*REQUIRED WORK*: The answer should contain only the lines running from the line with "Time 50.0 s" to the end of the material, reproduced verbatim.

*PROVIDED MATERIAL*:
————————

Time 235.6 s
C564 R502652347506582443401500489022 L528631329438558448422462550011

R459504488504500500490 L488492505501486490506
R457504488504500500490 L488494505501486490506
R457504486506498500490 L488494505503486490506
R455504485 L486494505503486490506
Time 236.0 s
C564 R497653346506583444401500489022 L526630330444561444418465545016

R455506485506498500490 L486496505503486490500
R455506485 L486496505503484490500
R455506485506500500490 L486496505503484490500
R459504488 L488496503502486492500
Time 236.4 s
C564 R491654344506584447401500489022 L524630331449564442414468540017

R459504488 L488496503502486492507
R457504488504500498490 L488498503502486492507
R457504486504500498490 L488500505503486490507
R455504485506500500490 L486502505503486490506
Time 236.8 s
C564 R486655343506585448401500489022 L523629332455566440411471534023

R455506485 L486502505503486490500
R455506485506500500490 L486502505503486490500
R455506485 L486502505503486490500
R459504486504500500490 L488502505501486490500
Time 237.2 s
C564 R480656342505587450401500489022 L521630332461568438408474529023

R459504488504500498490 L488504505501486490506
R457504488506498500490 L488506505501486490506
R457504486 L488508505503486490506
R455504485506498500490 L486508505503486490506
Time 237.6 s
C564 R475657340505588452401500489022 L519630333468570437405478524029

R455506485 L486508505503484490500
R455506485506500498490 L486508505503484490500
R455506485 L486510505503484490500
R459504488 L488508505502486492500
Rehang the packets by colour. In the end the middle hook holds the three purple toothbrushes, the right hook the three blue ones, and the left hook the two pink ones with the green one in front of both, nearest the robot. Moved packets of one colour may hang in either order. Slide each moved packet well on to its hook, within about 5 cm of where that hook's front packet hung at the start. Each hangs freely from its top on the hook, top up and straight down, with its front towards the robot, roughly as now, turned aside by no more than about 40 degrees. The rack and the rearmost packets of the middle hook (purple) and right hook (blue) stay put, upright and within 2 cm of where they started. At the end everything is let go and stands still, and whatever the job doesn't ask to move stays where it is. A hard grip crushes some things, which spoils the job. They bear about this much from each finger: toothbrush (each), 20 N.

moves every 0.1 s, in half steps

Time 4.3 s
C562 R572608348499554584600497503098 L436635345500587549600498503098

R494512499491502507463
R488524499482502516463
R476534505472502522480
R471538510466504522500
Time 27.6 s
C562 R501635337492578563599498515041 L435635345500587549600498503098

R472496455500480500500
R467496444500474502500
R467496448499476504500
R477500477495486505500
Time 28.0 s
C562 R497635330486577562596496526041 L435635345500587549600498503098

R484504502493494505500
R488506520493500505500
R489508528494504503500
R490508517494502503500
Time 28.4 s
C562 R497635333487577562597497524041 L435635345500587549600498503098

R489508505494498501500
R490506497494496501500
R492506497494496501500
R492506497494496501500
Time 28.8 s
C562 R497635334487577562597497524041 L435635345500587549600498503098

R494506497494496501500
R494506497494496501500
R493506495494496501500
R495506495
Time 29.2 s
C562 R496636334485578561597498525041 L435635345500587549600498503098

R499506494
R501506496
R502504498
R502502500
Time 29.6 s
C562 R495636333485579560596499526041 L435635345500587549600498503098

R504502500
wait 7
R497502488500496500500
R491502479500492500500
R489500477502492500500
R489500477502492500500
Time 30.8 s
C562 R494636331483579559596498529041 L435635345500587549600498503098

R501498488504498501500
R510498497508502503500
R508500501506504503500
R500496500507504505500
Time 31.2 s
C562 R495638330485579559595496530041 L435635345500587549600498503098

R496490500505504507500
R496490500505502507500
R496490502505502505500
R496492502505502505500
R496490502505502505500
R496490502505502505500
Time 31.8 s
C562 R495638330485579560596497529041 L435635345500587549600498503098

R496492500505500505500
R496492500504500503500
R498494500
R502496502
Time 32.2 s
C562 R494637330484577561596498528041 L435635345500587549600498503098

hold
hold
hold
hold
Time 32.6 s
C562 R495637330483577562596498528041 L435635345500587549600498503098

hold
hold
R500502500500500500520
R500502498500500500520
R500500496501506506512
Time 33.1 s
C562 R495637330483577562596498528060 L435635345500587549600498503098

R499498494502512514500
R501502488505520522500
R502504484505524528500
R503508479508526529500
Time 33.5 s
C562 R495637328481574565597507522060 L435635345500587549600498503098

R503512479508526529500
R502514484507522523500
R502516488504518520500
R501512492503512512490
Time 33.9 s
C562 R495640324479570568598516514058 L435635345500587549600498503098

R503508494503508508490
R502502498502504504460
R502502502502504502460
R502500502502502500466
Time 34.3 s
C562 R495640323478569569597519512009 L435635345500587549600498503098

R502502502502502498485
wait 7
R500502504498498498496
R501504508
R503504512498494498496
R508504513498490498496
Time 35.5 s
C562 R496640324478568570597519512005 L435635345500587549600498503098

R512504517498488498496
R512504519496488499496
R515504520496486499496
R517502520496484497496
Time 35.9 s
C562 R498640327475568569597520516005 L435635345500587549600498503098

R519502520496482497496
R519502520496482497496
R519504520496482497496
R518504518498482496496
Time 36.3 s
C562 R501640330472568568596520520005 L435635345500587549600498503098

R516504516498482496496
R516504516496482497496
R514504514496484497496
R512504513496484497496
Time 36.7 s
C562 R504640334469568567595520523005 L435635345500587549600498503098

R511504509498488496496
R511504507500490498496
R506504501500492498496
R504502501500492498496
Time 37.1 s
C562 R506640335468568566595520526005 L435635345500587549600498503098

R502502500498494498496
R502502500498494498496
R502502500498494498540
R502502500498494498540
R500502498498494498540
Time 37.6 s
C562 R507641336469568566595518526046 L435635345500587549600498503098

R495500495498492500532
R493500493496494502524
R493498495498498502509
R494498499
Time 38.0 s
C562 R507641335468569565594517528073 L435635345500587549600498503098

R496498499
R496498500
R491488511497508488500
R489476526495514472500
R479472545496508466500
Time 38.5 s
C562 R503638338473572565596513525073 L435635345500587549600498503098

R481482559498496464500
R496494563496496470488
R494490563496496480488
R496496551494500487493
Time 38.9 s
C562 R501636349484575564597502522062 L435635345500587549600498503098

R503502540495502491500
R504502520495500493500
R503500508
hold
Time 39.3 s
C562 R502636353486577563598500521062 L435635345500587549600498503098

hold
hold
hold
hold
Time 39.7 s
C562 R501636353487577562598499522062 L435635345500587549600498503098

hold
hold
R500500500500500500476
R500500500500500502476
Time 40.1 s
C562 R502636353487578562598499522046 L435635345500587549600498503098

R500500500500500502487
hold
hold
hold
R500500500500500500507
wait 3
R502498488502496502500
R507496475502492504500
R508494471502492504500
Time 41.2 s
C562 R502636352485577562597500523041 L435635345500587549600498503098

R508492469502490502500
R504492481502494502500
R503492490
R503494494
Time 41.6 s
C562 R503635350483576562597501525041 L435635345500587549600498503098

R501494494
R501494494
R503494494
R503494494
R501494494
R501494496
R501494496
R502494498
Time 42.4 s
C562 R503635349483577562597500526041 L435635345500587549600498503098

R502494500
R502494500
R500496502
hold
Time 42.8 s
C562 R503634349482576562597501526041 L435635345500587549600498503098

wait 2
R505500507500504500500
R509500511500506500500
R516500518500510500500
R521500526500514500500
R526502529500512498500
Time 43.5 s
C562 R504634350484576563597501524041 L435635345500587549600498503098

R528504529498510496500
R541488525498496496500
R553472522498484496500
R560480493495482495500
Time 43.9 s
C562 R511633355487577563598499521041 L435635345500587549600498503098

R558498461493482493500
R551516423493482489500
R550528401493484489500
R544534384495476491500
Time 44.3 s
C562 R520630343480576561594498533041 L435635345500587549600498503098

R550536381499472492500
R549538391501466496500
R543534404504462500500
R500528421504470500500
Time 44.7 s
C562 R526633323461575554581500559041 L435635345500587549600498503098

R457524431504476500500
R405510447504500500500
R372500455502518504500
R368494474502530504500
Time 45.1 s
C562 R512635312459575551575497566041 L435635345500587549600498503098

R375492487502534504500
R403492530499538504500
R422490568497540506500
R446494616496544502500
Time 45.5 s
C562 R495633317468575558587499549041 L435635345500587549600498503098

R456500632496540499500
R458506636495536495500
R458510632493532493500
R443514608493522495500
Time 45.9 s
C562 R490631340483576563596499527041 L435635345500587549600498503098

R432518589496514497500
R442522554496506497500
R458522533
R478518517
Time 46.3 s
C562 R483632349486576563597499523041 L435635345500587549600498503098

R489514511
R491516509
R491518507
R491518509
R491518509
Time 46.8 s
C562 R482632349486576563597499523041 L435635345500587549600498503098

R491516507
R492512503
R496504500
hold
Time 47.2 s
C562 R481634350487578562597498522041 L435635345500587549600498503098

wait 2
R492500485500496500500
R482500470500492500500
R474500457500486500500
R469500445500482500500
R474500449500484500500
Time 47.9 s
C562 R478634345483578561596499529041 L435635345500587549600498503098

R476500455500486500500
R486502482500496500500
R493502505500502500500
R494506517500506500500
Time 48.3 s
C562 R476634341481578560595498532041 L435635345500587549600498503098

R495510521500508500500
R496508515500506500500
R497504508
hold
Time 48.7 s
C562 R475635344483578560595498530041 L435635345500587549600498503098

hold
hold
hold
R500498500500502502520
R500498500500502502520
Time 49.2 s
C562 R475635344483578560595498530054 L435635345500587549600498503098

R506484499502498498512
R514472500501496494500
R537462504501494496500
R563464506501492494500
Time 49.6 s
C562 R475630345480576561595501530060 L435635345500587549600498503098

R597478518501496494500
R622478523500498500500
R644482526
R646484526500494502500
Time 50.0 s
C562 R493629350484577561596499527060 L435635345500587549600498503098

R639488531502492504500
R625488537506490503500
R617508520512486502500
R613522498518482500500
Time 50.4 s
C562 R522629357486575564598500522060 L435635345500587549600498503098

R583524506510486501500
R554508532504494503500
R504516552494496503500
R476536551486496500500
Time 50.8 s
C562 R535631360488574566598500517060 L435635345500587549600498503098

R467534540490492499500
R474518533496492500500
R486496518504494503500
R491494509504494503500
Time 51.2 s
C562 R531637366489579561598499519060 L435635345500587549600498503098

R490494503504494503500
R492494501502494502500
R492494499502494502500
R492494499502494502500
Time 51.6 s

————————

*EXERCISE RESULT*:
Time 50.0 s
C562 R493629350484577561596499527060 L435635345500587549600498503098

R639488531502492504500
R625488537506490503500
R617508520512486502500
R613522498518482500500
Time 50.4 s
C562 R522629357486575564598500522060 L435635345500587549600498503098

R583524506510486501500
R554508532504494503500
R504516552494496503500
R476536551486496500500
Time 50.8 s
C562 R535631360488574566598500517060 L435635345500587549600498503098

R467534540490492499500
R474518533496492500500
R486496518504494503500
R491494509504494503500
Time 51.2 s
C562 R531637366489579561598499519060 L435635345500587549600498503098

R490494503504494503500
R492494501502494502500
R492494499502494502500
R492494499502494502500
Time 51.6 s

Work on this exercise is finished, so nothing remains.